Network-Based Life Cycle Optimization of the Net Atmospheric CO2-eq Ratio (NACR) of Fuels and Chemicals Production from Biomass

A biofuels and bioproducts conversion network is optimized over unit cost and unit greenhouse gas emissions objectives. We use a multiobjective, functional unit approach based on the life cycle analysis methodology with simultaneous consideration of capital budget constraints. A novel functional unit of mass of input biogenic CO2-eq is proposed to capture common benefits of bioproducts and biofuels. A novel dimensionless net atmospheric carbon ratio (NACR) for bioconversion processes is defined that captures the life cycle carbon footprint of the process from feedstock cultivation to product end use.
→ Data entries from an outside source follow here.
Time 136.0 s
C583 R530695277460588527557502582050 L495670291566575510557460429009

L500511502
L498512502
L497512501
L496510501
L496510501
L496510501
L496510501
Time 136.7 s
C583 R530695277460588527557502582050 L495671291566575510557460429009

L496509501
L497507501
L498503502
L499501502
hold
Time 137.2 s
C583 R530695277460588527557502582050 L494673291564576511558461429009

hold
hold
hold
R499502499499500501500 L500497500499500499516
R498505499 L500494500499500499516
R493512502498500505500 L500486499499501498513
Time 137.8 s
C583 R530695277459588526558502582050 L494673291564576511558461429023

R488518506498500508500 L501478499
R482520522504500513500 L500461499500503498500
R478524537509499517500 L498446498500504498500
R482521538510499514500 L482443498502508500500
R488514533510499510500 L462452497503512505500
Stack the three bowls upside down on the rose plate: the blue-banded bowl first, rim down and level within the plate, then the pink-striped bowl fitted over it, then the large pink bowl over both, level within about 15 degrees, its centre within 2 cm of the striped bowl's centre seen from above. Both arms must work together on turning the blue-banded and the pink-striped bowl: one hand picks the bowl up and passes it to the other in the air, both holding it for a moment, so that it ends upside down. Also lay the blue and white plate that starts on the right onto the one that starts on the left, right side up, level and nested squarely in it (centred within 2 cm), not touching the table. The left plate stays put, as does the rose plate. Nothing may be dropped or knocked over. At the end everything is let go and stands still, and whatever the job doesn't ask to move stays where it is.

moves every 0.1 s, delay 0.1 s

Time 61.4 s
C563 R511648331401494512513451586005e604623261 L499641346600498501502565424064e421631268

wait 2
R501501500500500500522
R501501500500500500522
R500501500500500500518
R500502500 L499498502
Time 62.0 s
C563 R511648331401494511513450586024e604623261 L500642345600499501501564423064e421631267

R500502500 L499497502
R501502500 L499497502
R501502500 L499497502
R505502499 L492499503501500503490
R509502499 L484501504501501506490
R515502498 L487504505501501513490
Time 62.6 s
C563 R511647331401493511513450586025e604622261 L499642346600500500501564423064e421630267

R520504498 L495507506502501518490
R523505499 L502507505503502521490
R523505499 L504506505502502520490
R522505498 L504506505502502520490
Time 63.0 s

The model is formulated as a nonconvex multiobjective mixed integer nonlinear fractional programming problem. We address computational complexity by developing a novel global optimization algorithm that incorporates the parametric algorithm and successive piecewise linear approximations to estimate nonconvex terms, and we introduce nonlinear programming subproblems to ensure global convergence under capital cost budget constraints. We consider large-scale case studies of a bioconversion network of 200 technologies and 142 materials/compounds where fuels and chemicals can be made from biomass. Unit costs range from -$0.27 to -$0.43/kg input CO2-eq, and the NACRs range from 0.17 to 0.25. An optimal NACR that includes biofuel combustion emissions over a network where only biofuels are produced was found to be 1.90.